LOW RISK Any of the following: · The study protocol is available and all of the study’s pre‐specified (primary and secondary) outcomes that are of interest in the review have been reported in the pre‐specified way – use trial registration number if available to locate protocol · The study protocol is not available but it is clear that the published reports include all expected outcomes, including those that were pre‐specified (convincing text of this nature may be uncommon). · The study protocol is not available but authors state that all outcomes are reported.

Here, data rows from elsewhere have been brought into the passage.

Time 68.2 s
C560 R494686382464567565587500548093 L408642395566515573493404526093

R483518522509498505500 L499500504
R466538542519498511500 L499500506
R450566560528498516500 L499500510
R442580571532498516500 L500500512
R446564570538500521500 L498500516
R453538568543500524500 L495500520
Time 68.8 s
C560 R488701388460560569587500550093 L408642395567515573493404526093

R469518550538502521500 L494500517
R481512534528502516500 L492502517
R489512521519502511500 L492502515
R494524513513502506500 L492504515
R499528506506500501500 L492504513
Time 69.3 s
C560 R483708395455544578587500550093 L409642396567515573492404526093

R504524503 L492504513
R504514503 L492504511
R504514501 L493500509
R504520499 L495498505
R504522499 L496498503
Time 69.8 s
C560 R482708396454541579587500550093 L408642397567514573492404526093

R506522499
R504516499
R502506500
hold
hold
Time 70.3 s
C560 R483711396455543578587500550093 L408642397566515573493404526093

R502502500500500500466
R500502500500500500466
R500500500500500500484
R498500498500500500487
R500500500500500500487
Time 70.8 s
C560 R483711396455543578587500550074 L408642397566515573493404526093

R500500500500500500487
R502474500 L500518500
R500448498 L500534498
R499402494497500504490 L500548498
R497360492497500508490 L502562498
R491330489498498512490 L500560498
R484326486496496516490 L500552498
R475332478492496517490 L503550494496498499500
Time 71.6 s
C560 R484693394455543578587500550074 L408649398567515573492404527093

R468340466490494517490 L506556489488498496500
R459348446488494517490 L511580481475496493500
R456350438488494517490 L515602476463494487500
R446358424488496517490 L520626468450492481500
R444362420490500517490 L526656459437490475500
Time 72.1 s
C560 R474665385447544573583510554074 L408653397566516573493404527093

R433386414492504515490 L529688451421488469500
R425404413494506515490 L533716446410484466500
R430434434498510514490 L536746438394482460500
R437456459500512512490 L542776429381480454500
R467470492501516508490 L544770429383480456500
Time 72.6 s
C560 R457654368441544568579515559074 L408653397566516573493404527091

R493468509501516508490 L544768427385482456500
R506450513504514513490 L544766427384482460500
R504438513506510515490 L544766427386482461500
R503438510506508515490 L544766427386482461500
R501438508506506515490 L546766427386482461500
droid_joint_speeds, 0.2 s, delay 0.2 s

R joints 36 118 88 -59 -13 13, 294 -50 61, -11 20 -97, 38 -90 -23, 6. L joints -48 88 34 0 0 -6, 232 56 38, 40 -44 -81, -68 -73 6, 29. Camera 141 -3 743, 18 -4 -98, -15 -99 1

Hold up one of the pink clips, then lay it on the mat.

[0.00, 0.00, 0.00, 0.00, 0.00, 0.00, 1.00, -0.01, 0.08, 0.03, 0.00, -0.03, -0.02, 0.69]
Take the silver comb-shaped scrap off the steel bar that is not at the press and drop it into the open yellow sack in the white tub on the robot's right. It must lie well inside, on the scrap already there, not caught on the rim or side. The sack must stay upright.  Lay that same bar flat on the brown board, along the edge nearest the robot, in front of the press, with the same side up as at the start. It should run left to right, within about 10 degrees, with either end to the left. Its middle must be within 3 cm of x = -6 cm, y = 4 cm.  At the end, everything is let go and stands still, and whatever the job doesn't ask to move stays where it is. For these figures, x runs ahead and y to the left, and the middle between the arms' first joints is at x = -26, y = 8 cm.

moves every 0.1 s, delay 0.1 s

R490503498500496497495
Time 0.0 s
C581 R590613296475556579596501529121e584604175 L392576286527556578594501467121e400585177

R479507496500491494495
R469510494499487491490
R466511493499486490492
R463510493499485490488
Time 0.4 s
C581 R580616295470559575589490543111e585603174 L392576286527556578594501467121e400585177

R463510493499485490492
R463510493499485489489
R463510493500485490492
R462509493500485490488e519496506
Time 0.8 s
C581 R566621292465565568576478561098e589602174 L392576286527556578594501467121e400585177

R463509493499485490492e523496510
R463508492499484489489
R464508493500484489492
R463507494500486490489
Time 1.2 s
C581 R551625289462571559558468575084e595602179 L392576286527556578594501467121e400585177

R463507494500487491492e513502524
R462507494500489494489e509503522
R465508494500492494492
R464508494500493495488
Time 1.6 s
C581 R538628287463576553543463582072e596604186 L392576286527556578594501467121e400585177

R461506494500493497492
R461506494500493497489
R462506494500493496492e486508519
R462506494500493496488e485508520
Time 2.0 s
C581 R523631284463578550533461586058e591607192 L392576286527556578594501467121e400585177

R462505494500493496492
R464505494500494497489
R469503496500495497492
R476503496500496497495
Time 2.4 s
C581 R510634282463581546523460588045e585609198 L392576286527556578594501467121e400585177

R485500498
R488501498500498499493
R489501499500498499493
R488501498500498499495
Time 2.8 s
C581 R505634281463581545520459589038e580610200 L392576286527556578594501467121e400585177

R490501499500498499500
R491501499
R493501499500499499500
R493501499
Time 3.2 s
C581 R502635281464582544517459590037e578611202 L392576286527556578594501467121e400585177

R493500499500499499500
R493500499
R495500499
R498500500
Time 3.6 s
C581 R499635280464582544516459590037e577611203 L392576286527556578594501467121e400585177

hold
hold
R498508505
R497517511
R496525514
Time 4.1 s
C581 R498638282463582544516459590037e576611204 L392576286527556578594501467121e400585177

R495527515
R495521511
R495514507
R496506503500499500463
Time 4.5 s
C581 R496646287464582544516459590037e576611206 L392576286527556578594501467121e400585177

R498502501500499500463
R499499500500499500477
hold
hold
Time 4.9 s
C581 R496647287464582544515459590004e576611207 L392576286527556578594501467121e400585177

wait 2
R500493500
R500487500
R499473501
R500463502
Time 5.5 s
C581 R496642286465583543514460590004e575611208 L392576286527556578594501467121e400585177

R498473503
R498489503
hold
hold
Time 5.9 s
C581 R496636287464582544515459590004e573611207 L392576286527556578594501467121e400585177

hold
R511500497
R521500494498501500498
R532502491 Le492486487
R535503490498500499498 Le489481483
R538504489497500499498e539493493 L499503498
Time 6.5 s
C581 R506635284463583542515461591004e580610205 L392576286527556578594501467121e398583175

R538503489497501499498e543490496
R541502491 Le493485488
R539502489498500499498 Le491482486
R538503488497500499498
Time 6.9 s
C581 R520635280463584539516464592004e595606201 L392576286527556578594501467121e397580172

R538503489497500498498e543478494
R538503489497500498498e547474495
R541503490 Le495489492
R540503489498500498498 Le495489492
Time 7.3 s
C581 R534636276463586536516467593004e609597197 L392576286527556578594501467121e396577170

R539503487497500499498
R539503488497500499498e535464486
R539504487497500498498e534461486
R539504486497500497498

HIGH RISK Any one of the following: · Not all of the study’s pre‐specified primary and secondary outcomes have been reported · Pre‐specified in methods section · Or pre‐specified in protocol · One or more primary or secondary outcomes is reported using measurements, analysis methods or subsets of the data (e.g. subscales) that were not pre‐specified · One or more reported primary or secondary outcomes were not pre‐specified (unless clear justification for their reporting is provided, such as an unexpected adverse effect) · One or more outcomes of interest in the review are reported incompletely so that they cannot be entered in a meta‐analysis – any data excluded from the analysis despite the data being available (i.e. so the reviewers decided not to include it in the meta‐analysis) · The study report fails to include results for a key outcome that would be expected to have been reported for such a study Outcomes refer in all cases to all study outcomes.

UNCLEAR RISK Insufficient information to permit judgement of ‘Yes’ or ‘No’. · No protocol is available, and no contact can be gained with authors.